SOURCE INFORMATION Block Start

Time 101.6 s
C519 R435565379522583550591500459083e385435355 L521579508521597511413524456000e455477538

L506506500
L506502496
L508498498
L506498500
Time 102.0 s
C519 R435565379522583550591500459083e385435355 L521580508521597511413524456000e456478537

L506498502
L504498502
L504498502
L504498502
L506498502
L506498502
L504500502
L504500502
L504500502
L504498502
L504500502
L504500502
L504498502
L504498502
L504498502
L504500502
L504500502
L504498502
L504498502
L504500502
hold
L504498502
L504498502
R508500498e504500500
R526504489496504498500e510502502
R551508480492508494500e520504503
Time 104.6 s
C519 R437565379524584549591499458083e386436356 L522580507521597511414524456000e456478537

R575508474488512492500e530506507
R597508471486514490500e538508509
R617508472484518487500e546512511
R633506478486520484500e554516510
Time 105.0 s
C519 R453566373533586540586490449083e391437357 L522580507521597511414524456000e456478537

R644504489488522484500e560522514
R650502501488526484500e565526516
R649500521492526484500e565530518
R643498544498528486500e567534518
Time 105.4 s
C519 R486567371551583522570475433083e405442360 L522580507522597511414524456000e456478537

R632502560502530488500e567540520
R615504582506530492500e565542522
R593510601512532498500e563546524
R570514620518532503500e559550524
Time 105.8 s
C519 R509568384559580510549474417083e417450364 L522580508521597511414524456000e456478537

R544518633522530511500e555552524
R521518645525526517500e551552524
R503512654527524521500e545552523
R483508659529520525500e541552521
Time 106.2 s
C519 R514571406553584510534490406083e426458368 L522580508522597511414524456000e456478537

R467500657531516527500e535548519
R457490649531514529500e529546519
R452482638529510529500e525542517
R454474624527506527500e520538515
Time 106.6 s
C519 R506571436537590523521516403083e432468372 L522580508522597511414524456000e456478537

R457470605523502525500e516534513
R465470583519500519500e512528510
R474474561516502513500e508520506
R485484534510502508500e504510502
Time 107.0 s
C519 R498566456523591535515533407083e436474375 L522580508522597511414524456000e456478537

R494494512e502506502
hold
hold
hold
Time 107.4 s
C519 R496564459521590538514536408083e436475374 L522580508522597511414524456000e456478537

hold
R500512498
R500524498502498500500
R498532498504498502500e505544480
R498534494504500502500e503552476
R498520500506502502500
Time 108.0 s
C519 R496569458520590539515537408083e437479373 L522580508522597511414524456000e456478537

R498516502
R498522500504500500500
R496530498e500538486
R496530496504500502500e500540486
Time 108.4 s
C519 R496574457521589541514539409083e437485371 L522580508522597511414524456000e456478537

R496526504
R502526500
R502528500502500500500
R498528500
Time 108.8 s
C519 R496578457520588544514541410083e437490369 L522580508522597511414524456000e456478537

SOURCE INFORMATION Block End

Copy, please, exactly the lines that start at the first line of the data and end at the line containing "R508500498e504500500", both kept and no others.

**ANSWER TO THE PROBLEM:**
Time 101.6 s
C519 R435565379522583550591500459083e385435355 L521579508521597511413524456000e455477538

L506506500
L506502496
L508498498
L506498500
Time 102.0 s
C519 R435565379522583550591500459083e385435355 L521580508521597511413524456000e456478537

L506498502
L504498502
L504498502
L504498502
L506498502
L506498502
L504500502
L504500502
L504500502
L504498502
L504500502
L504500502
L504498502
L504498502
L504498502
L504500502
L504500502
L504498502
L504498502
L504500502
hold
L504498502
L504498502
R508500498e504500500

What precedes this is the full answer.